Sampai deringan itu mati, ia tidak juga mengangkatnya. Untunglah ponselnya sudah disenyapkan sehingga tidak ada penumpang di mobil yang memperhatikannya lagi. Vega hendak menyimpan ponselnya ke dalam tas, ketika akhirnya di layar terlihat tanda ada SMS masuk.
[Kamu kenapa bolos lama sekali? Kamu ini kemana sih?]
Eh? Vega mengerutkan keningnya. Ini pasti orang dari kampus karena membahas tentang Vega bolos. Tetapi siapa yang begitu ingin tahu hingga meneleponnya seperti ini? Yang tahu dirinya bolos hanyalah Rara, yang menawarkan diri menandatangani absen untuknya.

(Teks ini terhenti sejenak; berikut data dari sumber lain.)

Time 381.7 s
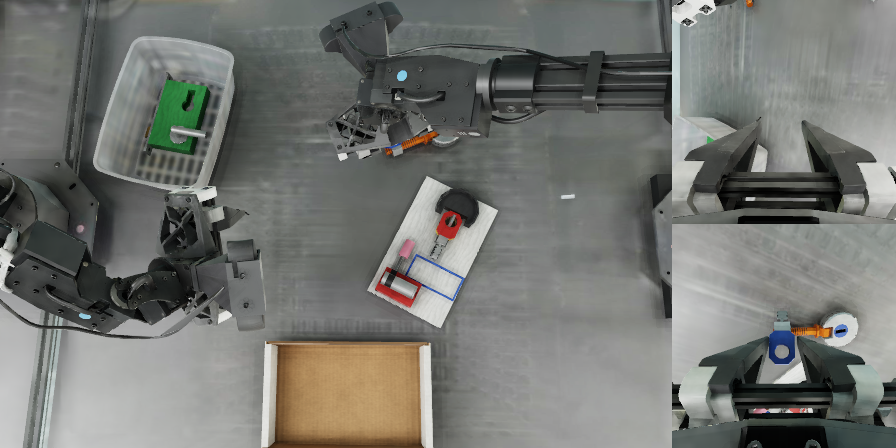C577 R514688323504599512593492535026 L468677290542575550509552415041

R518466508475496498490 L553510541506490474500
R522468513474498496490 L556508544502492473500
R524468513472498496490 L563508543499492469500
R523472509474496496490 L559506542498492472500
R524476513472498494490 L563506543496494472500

Vega tidak memberi tahu Rara bahwa ia bekerja. Ia hanya mengatakan bahwa ia punya sedikit urusan dan akan bolos kuliah sepuluh hari. Mungkin ini temannya yang keheranan karena sudah seminggu Vega tidak masuk kuliah.

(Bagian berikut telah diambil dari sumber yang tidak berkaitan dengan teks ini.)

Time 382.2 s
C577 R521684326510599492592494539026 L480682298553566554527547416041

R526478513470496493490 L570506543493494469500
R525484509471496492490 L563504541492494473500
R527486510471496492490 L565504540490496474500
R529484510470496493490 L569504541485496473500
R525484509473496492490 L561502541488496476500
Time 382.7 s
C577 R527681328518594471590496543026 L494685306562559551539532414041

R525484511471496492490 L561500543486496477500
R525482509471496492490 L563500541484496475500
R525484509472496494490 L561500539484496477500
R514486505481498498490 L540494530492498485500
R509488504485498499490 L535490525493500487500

[Maaf, aku ada keperluan mendesak. Aku akan kembali ke kampus tiga hari lagi.] Akhirnya Vega memutuskan untuk membalas SMS itu. Ia tidak ingin orang itu terus-menerus menerornya dengan telepon ataupun SMS.
[SEPULUH HARI?? Kamu ngapain saja? Lama betul. Bagaimana dengan absenmu?]

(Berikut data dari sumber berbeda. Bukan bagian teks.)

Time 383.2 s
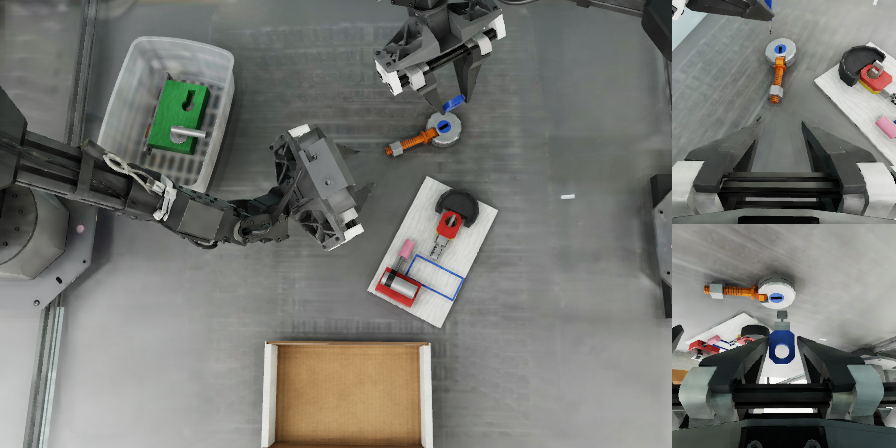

[Masih aman, kok. Rara akan menandatangani absenku untuk mata kuliah umum. Mata kuliah jurusan hanya terancam untuk mata kuliah Miss Perfect dan Pak Rune saja. Kamu nggak usah kuatir.]
[Memangnya urusan kamu sangat mendesak hingga harus bolos?]
[Mendesak.]
Vega tidak ingin kembali meladeni protes orang tersebut dan memutuskan untuk mematikan ponselnya. Toh ia tidak sedang menunggu telepon dari siapa pun. Lebih baik ia mematikan ponselnya agar dapat berkonsentrasi pada pekerjaannya.
Hari itu mereka berkeliling ke dua pasar di Garut: Pasar Induk dan satu lagi pasar yang lebih kecil. Di mana pun mereka berada, pengunjung selalu ramai memadati konter mereka untuk membeli Shampoo Luxe dan mencoba peruntungan untuk mendapatkan hadiah undian.
Bisa dibilang kampanye dari pasar ke pasar ini cukup berhasil untuk langsung menjangkau konsumen di target pasar produk tersebut. Vega merasa sangat capek, tetapi ia juga bersyukur karena selalu belajar hal baru dari pekerjaan ini.
Tubuhnya sangat lelah dan ia kembali tertidur dalam perjalanan kembali ke Bandung. Ia sama sekali tidak memikirkan tentang SMS tadi. Ketika ia tiba kembali di kamar kosnya dan menyalakan ponsel, berturut-turut masuk banyak SMS dari Rara dan beberapa teman sekelasnya.
[Vega, kamu di mana sih? Pak Rune nyariin kamu, tuh. Tadi dia marahin gue karena menandatangani absen buat kamu di mata kuliah umum. Dia tahu dari mana sih?]
Pesan dari Rara sontak membuat sepasang mata Vega membulat.
Astaga.. Pak Rune tahu dari mana?
Aduh.. jangan-jangan...
Gadis itu menepuk keningnya sambil mendesah pendek. Berarti tadi SMS-SMS itu datangnya dari Pak Rune, dan Vega dengan sembarangan menyebutkan bahwa Rara menandatangani absen untuknya...
Ia merasa sangat menyesal. Pasti Rara akan dihukum karena dirinya. Aduh... payah sekali. Kenapa juga dosen satu itu terlalu ingin tahu tentang Vega hingga ia menelepon dan mengirim SMS segala?
Ia buru-buru memencet nomor telepon yang tadi siang mengirim belasan missed call ke ponselnya. Ia harus minta maaf dan meluruskan semuanya kepada Pak Rune. Ia merasa sangat bersalah jika Rara yang dihukum karena dirinya.
TUT
TUT
Setelah lima deringan, panggilan teleponnya diangkat seorang laki-laki di ujung sana. Suaranya terdengar sewot ketika ia bicara.
"Kamu tahu ini jam berapa?"
Astaga.. Vega rasanya ingin menepuk kepalanya sendiri. Karena panik ia langsung menelepon Rune dan tidak menyadari bahwa sekarang sudah hampir jam 12 malam. Ketika mendengar suara sewot di ujung sana, secara refleks ia langsung menutup teleponnya.
Tangannya gemetar saat memeluk ponselnya di d**a. Barusan ia pasti sudah membangunkan macan tidur!